The most recent example is Lassana Diarra, whose peripatetic career spanned most of Europe’s breadth, but until he joined Marseille in the summer, seemed to be heading for an end caused by contractual limbo. He kept training with former clubs, but he didn’t feature in competitive soccer for more than a year. Yet here he is, back playing at the peak of his powers, a rare bright spark for Marseille, and with a chance to feature for France in Euro 2016. Another year off, another success.
There are similar stories in other sports. Australian cricketer Shane Wayne was given a ban for using diuretics but came back with such vigor that writer Gideon Haigh appraised the ban as a ‘performance enhancing risk.’ Michael Jordan’s baseball folly didn’t prevent him from being the greatest basketball player of all time. But of course the greatest example remains Eric Cantona,. Banned from soccer for eight months for kicking a racist cockney in the head, Cantona came back with an unblemished reputation to give United the title. And, when he knew he wasn’t at the top of the game, he chose the other option – to leave the sport behind and achieve excellence elsewhere (his chosen field of excellence: being the best human in the world).
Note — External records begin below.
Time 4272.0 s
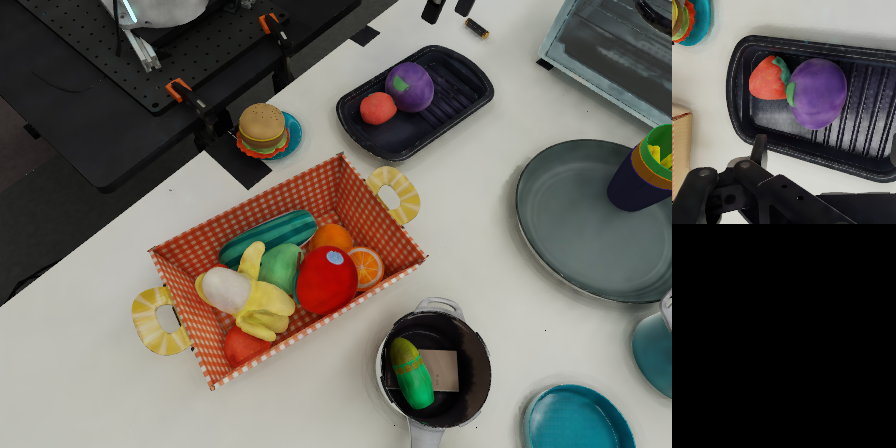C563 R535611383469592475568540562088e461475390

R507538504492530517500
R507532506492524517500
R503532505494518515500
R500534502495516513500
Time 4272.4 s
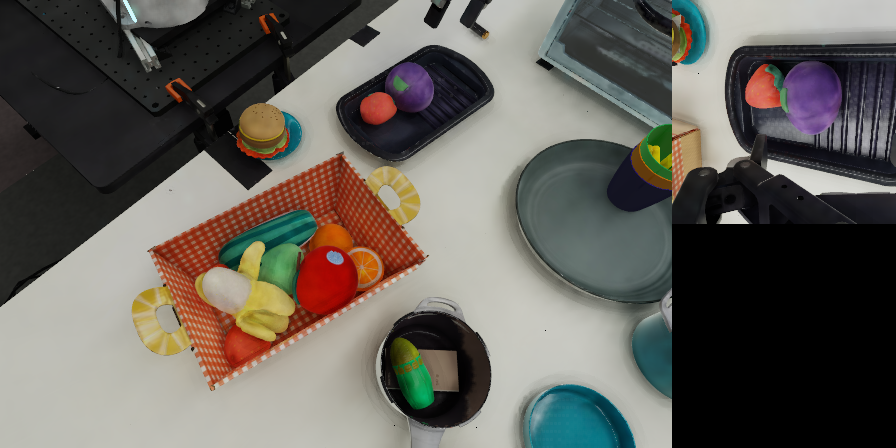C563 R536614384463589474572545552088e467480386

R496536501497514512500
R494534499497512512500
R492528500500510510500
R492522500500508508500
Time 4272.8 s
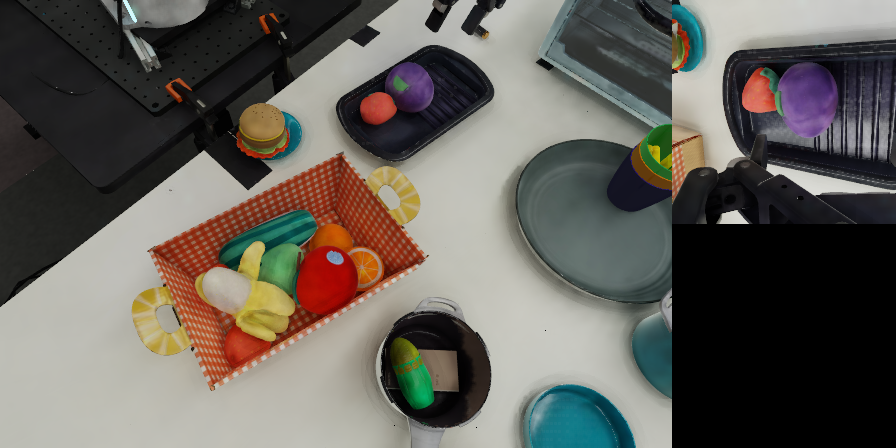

What this has to do with Rooney, then, is the recommendation that he takes a year off. He is no use to Manchester United team in this state, and he is no use to England country either. He is possibly the worst player in the Premier League at the moment, such is his poor form. It is not just physical, despite his alarming shortcomings, but his mind, too. You don’t lose your first touch because you’re getting on in years. You lose it because your concentration has disappeared.
Of course, it would be difficult, and it would be commercially costly to him and his sponsors, but there comes a time he must ask himself: in his current state for Manchester United and England, is he really there anymore anyway?